Some workflows unavoidably use external packages with mclapply() in the backend. In that case, there are 2 options.

  1. Use make(lock_envir = FALSE).
  2. Use the envir argument of make(). That way, drake locks your special custom environment instead of the global environment.
# Load the main example: https://github.com/wlandau/drake-examples
library(drake)
drake_example("main")
setwd("main")

# Define and populate a special custom environment.
envir <- new.env(parent = globalenv())
source("R/packages.R", local = envir)
source("R/functions.R", local = envir)
source("R/plan.R", local = envir)

# Check the contents of your environments.
ls(envir) # Should have your functions and plan
ls()         # The global environment should only have what you started with.

# Build the targets using your custom environment
make(envir$plan, envir = envir)
HenrikBengtsson commented 5 years ago

Somewhat off-topic comment: The default number of workers is inferred from future::availableCores(), which has the goal of being agile to various environment variables that HPC schedulers set.
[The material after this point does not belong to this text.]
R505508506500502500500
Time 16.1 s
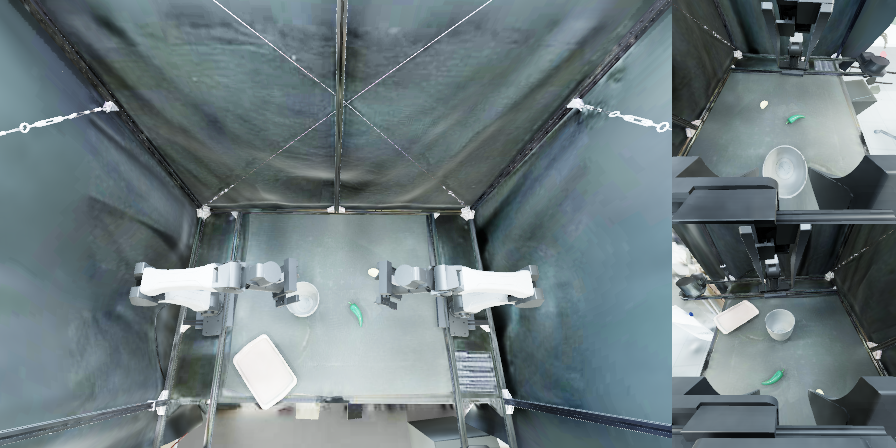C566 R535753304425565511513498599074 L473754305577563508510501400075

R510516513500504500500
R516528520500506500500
In other words, ideally you should be able to replace:

future::plan(list(
  future::tweak(future.batchtools::batchtools_sge, template = "sge_batchtools.tmpl")
  future::tweak(future.callr::callr, workers = 4L)
))

with:

future::plan(list(
  future::tweak(future.batchtools::batchtools_sge, template = "sge_batchtools.tmpl")
  future.callr::callr
))

Minimizing the use of hardcoded workers lowers the risk for overusing the system/machines.
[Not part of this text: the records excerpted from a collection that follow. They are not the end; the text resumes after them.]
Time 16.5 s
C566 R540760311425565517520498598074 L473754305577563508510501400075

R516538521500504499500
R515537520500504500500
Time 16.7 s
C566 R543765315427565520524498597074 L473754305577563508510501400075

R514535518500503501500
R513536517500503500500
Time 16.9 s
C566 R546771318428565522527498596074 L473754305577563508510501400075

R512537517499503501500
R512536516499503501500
Having said this, I don't have access to a Slurm cluster, so I haven't been able to test future::availableCores() there. It's is currently only looking at SLURM_CPUS_PER_TASK - are there other env vars it should acknowledge? Please comment https://github.com/HenrikBengtsson/future/issues/22 if you think this can be improved. Thanks.

pat-s commented 5 years ago

For Slurm, cpus-per-task can be specified by the user. If the value set > number of workers on a node, the job won't start (bc resources are not available).

So now, if the user wants to use all available cores on at least one target, one has to set cpus-per-task to the maximum amount of cpus that the node supports.

If one uses future::availableCores() for within-target parallelism, this works fine unless all targets can deal with the maximum amount of workers.

However, there might be cases in which one loops over a list of length 10 for one target but the user knows that the node can (for whatever reason, most often memory) just deal with a parallelization level of 3. In these cases, using future::availableCores() would overload the node.

The user now has two options:

  1. Either limit the amount of within-target workers to the lower amount possible that works for all targets

  2. Adjust the problematic targets to prevent those from possibly using all cores, e.g. by looping over sub-chunks of the desired list.

1) "Slows down" the plan. 2) Is tedious

Usually this problems applies to targets that either take long to run or take a huge amount of memory. And especially for these targets it would be very helpful to have a parallelization at the maximum amount of possible workers.

I know this is already possible for "transient" workers with future. Hopefully we can get this going soon for "non-transient" workers somehow in the future.

Sorry if all of this was maybe already crystal-clear to all of you.

Minimizing the use of hardcoded workers lowers the risk for overusing the system/machines.

Doesn't it do the opposite in fact? In case where the specified number of workers > number of workers available, the job won't start. But if workers are not limited, some targets might overload the server. Or am I wrong here?